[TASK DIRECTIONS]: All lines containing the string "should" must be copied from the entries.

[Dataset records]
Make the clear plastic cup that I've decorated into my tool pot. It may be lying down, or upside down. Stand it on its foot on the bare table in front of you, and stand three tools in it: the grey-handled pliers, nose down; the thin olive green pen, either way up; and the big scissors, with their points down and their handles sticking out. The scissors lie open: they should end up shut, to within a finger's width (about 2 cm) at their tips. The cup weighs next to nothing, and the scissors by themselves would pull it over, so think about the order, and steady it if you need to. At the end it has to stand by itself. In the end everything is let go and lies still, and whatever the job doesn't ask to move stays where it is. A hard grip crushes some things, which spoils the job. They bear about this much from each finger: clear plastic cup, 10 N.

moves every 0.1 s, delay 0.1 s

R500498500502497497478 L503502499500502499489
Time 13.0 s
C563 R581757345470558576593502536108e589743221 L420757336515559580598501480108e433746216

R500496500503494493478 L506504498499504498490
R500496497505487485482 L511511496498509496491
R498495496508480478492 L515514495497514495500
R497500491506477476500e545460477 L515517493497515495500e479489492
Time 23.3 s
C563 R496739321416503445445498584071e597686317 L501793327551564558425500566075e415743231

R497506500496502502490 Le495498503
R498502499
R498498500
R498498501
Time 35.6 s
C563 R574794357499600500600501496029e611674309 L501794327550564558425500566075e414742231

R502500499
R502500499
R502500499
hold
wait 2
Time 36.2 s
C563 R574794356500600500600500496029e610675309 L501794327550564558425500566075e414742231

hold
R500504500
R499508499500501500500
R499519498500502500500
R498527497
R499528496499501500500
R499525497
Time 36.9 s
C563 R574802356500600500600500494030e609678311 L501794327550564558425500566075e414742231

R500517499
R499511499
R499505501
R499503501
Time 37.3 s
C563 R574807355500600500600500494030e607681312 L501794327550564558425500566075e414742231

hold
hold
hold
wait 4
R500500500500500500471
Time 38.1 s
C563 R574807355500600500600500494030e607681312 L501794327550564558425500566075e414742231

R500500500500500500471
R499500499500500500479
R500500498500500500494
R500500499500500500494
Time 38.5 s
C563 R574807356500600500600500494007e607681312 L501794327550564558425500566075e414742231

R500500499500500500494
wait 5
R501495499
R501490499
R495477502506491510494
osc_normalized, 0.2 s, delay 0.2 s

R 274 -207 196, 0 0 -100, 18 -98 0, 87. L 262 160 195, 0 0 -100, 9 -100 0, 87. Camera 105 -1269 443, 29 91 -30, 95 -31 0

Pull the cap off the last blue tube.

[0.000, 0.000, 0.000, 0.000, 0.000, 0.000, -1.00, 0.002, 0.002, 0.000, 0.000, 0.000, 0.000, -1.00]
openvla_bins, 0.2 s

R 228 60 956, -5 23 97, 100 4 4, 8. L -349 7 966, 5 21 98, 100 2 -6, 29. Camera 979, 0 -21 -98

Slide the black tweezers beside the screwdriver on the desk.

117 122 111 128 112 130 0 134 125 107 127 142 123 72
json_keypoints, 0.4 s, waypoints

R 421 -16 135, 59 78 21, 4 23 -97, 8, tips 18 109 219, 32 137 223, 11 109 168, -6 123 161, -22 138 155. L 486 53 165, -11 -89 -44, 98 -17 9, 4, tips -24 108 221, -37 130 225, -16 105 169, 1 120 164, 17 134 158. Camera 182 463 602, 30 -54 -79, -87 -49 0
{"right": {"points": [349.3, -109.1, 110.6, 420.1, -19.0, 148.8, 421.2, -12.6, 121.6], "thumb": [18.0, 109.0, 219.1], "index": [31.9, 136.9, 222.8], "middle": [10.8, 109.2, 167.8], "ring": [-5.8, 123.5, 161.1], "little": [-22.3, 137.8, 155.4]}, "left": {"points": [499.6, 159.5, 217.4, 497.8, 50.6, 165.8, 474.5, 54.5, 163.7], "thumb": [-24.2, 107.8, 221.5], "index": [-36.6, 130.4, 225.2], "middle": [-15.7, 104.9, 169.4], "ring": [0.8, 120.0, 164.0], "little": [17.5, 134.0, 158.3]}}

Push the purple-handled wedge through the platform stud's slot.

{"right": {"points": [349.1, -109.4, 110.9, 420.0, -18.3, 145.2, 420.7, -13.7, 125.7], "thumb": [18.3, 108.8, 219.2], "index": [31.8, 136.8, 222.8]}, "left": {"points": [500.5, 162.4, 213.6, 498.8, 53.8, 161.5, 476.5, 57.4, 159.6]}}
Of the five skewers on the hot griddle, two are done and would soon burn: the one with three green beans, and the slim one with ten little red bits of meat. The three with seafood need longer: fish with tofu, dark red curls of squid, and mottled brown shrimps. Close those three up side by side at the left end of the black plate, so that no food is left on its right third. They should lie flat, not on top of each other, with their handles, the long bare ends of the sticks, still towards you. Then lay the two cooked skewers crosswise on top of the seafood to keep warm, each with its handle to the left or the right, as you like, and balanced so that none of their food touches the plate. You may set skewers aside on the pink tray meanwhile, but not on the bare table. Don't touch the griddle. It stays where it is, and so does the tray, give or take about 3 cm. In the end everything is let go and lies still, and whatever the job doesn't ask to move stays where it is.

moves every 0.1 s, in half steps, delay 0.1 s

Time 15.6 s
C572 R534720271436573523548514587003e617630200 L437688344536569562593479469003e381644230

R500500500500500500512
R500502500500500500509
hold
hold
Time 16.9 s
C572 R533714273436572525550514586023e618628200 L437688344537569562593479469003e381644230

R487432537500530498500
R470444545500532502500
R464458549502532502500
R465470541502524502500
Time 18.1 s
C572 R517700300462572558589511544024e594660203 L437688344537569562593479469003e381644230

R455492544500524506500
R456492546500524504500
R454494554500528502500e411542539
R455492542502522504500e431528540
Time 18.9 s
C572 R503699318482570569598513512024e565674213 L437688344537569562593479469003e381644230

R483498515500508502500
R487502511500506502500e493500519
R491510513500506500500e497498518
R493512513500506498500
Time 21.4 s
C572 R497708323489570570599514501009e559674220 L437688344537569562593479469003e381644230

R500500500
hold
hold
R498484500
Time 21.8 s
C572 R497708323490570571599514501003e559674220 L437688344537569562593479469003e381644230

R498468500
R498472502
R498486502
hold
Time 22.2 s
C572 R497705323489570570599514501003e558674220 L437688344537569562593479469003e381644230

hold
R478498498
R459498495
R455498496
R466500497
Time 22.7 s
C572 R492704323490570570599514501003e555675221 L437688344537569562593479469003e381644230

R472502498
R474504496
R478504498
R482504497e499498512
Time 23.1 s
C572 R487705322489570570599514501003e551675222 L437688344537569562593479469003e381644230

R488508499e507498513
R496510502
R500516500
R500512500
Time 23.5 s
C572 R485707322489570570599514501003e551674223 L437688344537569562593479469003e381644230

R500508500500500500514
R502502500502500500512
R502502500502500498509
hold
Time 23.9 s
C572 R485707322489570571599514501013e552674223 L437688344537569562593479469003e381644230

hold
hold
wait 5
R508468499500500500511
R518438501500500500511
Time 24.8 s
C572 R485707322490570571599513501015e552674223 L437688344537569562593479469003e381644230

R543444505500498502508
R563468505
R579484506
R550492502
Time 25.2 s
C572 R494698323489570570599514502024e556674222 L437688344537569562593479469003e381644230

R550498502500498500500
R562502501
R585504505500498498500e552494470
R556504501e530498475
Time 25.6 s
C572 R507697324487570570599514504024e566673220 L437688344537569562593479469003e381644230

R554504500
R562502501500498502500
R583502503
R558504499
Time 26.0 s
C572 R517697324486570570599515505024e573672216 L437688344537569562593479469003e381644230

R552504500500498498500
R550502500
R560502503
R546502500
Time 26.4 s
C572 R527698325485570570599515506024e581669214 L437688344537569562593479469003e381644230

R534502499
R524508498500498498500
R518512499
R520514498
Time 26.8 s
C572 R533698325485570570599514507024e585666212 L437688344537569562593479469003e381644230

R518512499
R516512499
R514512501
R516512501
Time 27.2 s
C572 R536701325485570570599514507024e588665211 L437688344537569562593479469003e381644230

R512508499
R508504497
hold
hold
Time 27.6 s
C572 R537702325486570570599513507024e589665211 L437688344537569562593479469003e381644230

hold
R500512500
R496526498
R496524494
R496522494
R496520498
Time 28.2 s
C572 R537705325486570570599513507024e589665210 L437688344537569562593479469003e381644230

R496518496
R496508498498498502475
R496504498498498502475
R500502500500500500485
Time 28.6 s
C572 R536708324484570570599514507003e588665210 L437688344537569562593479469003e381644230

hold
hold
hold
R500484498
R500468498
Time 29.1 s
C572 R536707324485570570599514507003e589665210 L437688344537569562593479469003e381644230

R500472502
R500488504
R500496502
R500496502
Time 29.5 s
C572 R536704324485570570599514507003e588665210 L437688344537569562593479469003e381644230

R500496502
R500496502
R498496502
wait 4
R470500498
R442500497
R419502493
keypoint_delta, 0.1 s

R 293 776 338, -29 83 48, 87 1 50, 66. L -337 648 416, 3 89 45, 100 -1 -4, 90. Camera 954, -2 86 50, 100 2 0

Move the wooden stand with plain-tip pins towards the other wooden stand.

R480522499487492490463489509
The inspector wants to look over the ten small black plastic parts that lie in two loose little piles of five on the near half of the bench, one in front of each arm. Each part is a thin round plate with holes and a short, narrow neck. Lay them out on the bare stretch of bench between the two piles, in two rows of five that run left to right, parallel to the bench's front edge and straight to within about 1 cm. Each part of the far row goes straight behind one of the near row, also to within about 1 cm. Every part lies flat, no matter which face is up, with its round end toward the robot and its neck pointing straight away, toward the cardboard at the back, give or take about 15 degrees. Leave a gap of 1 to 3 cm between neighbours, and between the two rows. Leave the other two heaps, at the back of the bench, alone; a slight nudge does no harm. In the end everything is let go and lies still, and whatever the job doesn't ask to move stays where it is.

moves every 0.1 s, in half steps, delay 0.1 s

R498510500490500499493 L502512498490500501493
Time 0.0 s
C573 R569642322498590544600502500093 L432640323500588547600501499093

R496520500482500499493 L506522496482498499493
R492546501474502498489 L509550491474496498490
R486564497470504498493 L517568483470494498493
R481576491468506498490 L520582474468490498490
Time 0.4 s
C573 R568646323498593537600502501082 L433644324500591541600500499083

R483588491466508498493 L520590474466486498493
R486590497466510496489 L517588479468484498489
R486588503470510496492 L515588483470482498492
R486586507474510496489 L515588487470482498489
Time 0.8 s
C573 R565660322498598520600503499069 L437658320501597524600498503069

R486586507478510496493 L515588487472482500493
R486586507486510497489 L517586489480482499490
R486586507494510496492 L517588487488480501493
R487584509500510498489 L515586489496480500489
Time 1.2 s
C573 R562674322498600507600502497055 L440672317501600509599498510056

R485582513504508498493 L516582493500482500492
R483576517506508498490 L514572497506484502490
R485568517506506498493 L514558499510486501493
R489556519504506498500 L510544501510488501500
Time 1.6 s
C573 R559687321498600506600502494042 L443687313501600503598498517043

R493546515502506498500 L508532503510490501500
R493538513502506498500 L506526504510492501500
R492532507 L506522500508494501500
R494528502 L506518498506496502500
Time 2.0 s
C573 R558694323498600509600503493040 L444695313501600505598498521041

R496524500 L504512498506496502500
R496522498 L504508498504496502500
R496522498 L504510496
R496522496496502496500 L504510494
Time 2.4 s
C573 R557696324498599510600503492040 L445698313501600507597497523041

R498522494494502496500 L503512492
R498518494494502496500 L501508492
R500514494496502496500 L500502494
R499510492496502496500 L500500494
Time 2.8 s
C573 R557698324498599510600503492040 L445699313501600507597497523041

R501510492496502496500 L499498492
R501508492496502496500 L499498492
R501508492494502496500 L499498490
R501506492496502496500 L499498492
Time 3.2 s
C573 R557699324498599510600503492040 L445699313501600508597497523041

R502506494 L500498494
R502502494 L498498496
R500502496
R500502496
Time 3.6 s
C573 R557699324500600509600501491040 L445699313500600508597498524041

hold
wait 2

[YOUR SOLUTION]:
Make the clear plastic cup that I've decorated into my tool pot. It may be lying down, or upside down. Stand it on its foot on the bare table in front of you, and stand three tools in it: the grey-handled pliers, nose down; the thin olive green pen, either way up; and the big scissors, with their points down and their handles sticking out. The scissors lie open: they should end up shut, to within a finger's width (about 2 cm) at their tips. The cup weighs next to nothing, and the scissors by themselves would pull it over, so think about the order, and steady it if you need to. At the end it has to stand by itself. In the end everything is let go and lies still, and whatever the job doesn't ask to move stays where it is. A hard grip crushes some things, which spoils the job. They bear about this much from each finger: clear plastic cup, 10 N.
Of the five skewers on the hot griddle, two are done and would soon burn: the one with three green beans, and the slim one with ten little red bits of meat. The three with seafood need longer: fish with tofu, dark red curls of squid, and mottled brown shrimps. Close those three up side by side at the left end of the black plate, so that no food is left on its right third. They should lie flat, not on top of each other, with their handles, the long bare ends of the sticks, still towards you. Then lay the two cooked skewers crosswise on top of the seafood to keep warm, each with its handle to the left or the right, as you like, and balanced so that none of their food touches the plate. You may set skewers aside on the pink tray meanwhile, but not on the bare table. Don't touch the griddle. It stays where it is, and so does the tray, give or take about 3 cm. In the end everything is let go and lies still, and whatever the job doesn't ask to move stays where it is.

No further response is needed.